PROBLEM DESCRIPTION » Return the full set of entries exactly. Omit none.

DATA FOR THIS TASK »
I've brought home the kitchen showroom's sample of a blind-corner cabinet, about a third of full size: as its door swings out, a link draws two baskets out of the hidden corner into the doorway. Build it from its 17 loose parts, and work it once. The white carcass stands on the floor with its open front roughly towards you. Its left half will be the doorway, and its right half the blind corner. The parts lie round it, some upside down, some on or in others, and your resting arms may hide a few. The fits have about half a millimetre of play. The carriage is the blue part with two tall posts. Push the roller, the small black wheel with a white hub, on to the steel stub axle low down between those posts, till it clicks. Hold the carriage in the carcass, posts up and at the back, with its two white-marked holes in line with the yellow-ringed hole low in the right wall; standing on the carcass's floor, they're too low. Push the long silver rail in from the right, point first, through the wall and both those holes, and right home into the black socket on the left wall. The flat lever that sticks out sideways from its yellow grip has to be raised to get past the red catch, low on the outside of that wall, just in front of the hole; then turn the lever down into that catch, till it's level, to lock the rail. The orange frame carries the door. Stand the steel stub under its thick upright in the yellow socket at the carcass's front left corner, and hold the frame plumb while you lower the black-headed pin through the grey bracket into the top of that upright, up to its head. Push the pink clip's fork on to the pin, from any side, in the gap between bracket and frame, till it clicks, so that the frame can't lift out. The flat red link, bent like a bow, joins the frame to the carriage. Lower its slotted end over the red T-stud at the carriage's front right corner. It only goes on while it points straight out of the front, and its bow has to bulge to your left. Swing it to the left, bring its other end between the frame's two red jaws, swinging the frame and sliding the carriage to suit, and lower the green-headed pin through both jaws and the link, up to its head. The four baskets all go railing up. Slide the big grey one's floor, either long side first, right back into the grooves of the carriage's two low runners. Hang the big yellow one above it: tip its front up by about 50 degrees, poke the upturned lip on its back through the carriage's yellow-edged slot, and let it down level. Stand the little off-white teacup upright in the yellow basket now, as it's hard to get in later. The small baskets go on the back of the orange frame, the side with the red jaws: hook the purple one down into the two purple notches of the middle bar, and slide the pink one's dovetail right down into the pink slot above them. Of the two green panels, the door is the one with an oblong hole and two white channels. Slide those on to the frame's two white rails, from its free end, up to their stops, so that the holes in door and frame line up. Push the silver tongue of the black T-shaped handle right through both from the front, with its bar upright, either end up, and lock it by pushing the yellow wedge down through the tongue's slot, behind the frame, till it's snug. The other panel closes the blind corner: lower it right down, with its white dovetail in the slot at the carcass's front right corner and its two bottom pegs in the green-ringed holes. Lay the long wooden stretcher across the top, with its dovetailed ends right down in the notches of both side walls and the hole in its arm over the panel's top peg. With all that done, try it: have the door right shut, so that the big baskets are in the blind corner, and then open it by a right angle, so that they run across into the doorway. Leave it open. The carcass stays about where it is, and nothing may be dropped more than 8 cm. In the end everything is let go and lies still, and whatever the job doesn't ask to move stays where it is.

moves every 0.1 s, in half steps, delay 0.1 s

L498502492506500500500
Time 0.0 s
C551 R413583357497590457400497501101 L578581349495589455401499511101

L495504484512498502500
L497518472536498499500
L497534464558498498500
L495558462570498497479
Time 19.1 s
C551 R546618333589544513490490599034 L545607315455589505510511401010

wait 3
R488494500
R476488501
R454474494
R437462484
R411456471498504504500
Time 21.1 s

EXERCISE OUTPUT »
I've brought home the kitchen showroom's sample of a blind-corner cabinet, about a third of full size: as its door swings out, a link draws two baskets out of the hidden corner into the doorway. Build it from its 17 loose parts, and work it once. The white carcass stands on the floor with its open front roughly towards you. Its left half will be the doorway, and its right half the blind corner. The parts lie round it, some upside down, some on or in others, and your resting arms may hide a few. The fits have about half a millimetre of play. The carriage is the blue part with two tall posts. Push the roller, the small black wheel with a white hub, on to the steel stub axle low down between those posts, till it clicks. Hold the carriage in the carcass, posts up and at the back, with its two white-marked holes in line with the yellow-ringed hole low in the right wall; standing on the carcass's floor, they're too low. Push the long silver rail in from the right, point first, through the wall and both those holes, and right home into the black socket on the left wall. The flat lever that sticks out sideways from its yellow grip has to be raised to get past the red catch, low on the outside of that wall, just in front of the hole; then turn the lever down into that catch, till it's level, to lock the rail. The orange frame carries the door. Stand the steel stub under its thick upright in the yellow socket at the carcass's front left corner, and hold the frame plumb while you lower the black-headed pin through the grey bracket into the top of that upright, up to its head. Push the pink clip's fork on to the pin, from any side, in the gap between bracket and frame, till it clicks, so that the frame can't lift out. The flat red link, bent like a bow, joins the frame to the carriage. Lower its slotted end over the red T-stud at the carriage's front right corner. It only goes on while it points straight out of the front, and its bow has to bulge to your left. Swing it to the left, bring its other end between the frame's two red jaws, swinging the frame and sliding the carriage to suit, and lower the green-headed pin through both jaws and the link, up to its head. The four baskets all go railing up. Slide the big grey one's floor, either long side first, right back into the grooves of the carriage's two low runners. Hang the big yellow one above it: tip its front up by about 50 degrees, poke the upturned lip on its back through the carriage's yellow-edged slot, and let it down level. Stand the little off-white teacup upright in the yellow basket now, as it's hard to get in later. The small baskets go on the back of the orange frame, the side with the red jaws: hook the purple one down into the two purple notches of the middle bar, and slide the pink one's dovetail right down into the pink slot above them. Of the two green panels, the door is the one with an oblong hole and two white channels. Slide those on to the frame's two white rails, from its free end, up to their stops, so that the holes in door and frame line up. Push the silver tongue of the black T-shaped handle right through both from the front, with its bar upright, either end up, and lock it by pushing the yellow wedge down through the tongue's slot, behind the frame, till it's snug. The other panel closes the blind corner: lower it right down, with its white dovetail in the slot at the carcass's front right corner and its two bottom pegs in the green-ringed holes. Lay the long wooden stretcher across the top, with its dovetailed ends right down in the notches of both side walls and the hole in its arm over the panel's top peg. With all that done, try it: have the door right shut, so that the big baskets are in the blind corner, and then open it by a right angle, so that they run across into the doorway. Leave it open. The carcass stays about where it is, and nothing may be dropped more than 8 cm. In the end everything is let go and lies still, and whatever the job doesn't ask to move stays where it is.

moves every 0.1 s, in half steps, delay 0.1 s

L498502492506500500500
Time 0.0 s
C551 R413583357497590457400497501101 L578581349495589455401499511101

L495504484512498502500
L497518472536498499500
L497534464558498498500
L495558462570498497479
Time 19.1 s
C551 R546618333589544513490490599034 L545607315455589505510511401010

wait 3
R488494500
R476488501
R454474494
R437462484
R411456471498504504500
Time 21.1 s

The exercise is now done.